The Problem With Uncertainty
We make dozens of decisions every day — many of them under conditions of incomplete information. Should you take the job offer? Invest in this market? Choose this vendor? Expand into this region? In each case, the future is uncertain, yet a decision must be made.
The temptation is to wait for more information. But that's a decision too — and often a costly one. The goal isn't to eliminate uncertainty; it's to reason well despite it.
Step 1: Clarify the Decision
Many poor decisions stem from solving the wrong problem. Before evaluating options, ask:
- What exactly am I deciding?
- What is the real goal I'm trying to achieve?

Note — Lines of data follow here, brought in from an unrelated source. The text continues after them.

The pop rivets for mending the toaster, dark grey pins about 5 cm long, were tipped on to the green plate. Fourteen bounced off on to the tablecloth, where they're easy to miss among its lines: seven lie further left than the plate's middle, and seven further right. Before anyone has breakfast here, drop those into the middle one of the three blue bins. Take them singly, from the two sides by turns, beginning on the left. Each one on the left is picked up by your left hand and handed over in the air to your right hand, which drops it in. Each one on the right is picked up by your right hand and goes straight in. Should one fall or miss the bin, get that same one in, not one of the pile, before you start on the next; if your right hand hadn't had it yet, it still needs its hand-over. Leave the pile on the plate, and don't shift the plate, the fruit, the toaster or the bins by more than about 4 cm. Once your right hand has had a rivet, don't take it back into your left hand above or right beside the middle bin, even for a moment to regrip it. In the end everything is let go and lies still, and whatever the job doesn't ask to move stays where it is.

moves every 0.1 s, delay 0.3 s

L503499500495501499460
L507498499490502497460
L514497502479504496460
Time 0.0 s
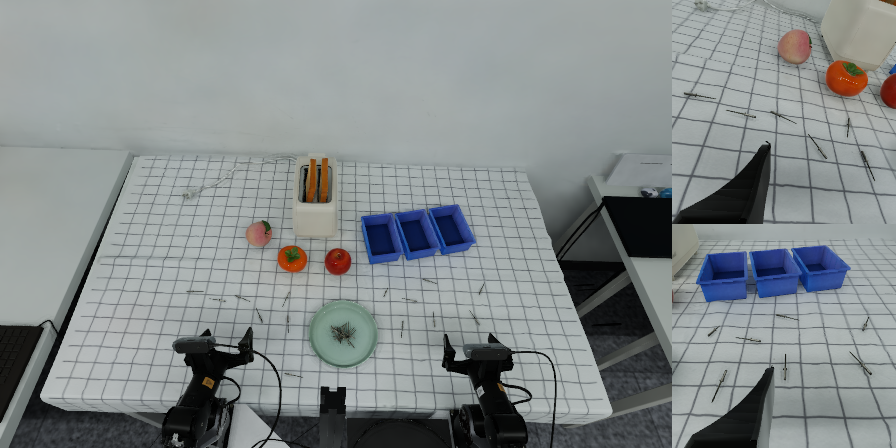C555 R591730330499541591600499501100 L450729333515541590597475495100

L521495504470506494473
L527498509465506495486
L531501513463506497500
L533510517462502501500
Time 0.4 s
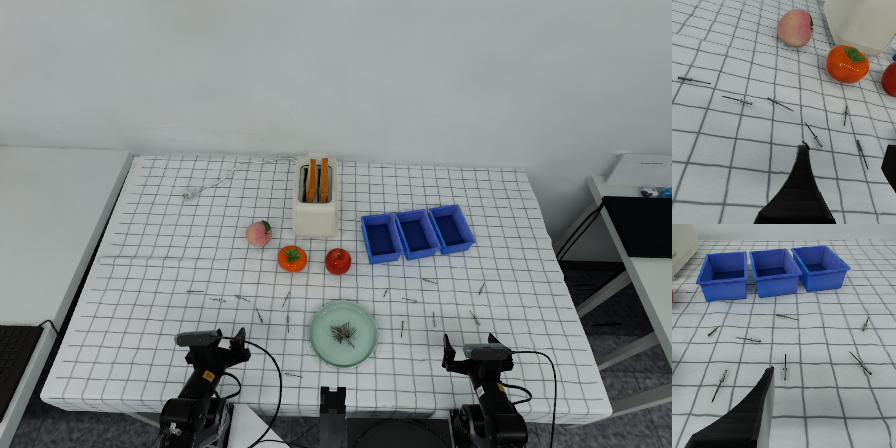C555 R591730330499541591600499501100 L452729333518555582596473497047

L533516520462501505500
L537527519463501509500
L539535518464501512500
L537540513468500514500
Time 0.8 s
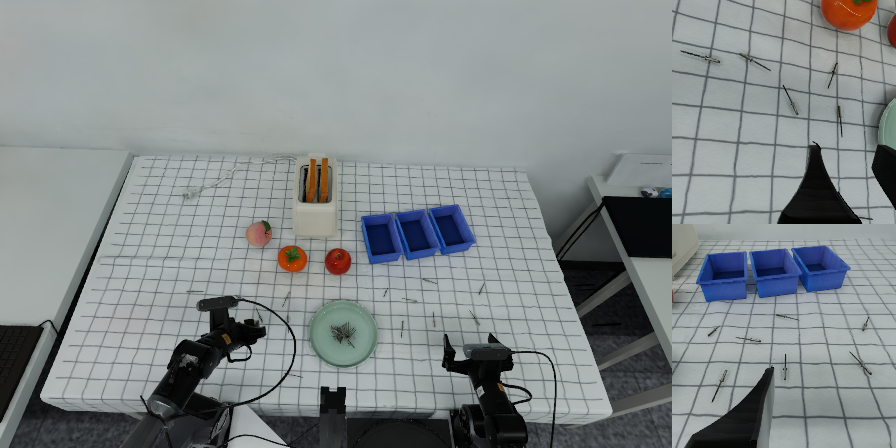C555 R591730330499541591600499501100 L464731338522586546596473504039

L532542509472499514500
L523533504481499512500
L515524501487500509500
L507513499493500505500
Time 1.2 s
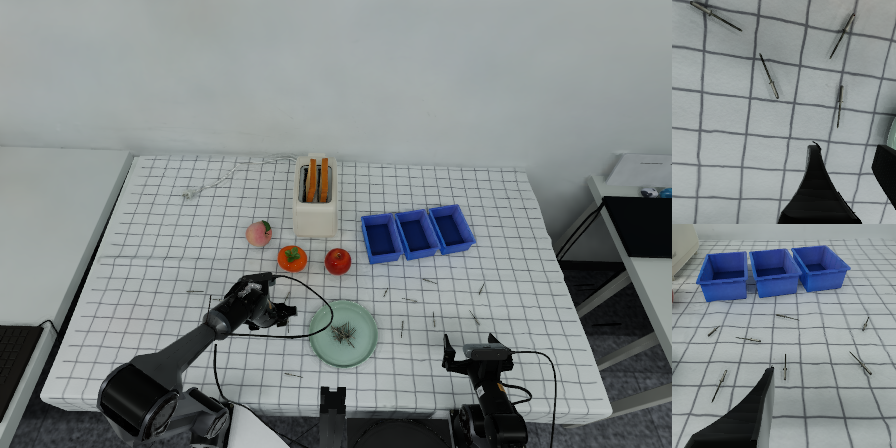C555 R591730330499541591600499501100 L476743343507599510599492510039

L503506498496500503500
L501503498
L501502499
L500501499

- What would a successful outcome look like?
Writing this down — even a single sentence — forces clarity that mental deliberation alone rarely achieves.
Step 2: Identify Your Options
Most decisions are not binary. If you only see two choices, actively search for a third or fourth. Ask: "What would I do if my preferred option disappeared?" This is known as the vanishing options test and often reveals alternatives that weren't obvious.
Step 3: Assess the Probabilities
Rather than thinking in terms of certainty ("this will work" / "this won't work"), shift to probabilistic thinking. Assign rough likelihoods to different outcomes:
- What's the best plausible outcome, and how likely is it?
- What's the worst plausible outcome, and how likely is it?
- What's the most likely outcome?
You don't need exact numbers. Thinking in ranges — "somewhere between 20% and 40% likely" — is far more honest and useful than false precision or vague optimism.
Step 4: Evaluate Stakes and Reversibility
Not all decisions deserve equal deliberation. A useful filter is to consider two axes:
| Decision Type | High Stakes | Low Stakes |
|---|---|---|
| Reversible | Act, then learn; adjust quickly | Decide fast, don't overthink |
| Irreversible | Deliberate carefully; gather more info | Still move — downside is bounded |
Reserve your deepest deliberation for decisions that are both high-stakes and irreversible. Everything else benefits more from speed than from extended analysis.
Step 5: Consider the Pre-Mortem
Before committing, run a pre-mortem: imagine that you've made this decision and it turned out to be a disaster. What went wrong? This exercise forces your brain out of confirmation mode and surfaces risks you may have been glossing over.
Step 6: Decide and Track
Make the decision explicitly. Document your reasoning — not just what you decided, but why. This does two things:
- It reduces post-decision rationalization. You can compare your actual reasoning to how things turned out.
- It builds a personal track record that helps you identify systematic biases in your thinking over time.
Common Traps to Avoid
- Anchoring: Letting the first number or option you hear disproportionately influence your judgment.
- Sunk cost fallacy: Continuing a poor course of action because of past investment rather than future prospects.
- Overconfidence: Assuming your probability estimates are more accurate than they likely are. Calibrate by tracking your predictions.
The Bottom Line
Better decisions under uncertainty aren't about knowing more — they're about thinking more clearly with what you know. A structured process, honest probability assessment, and disciplined reflection compound into significantly better outcomes over time.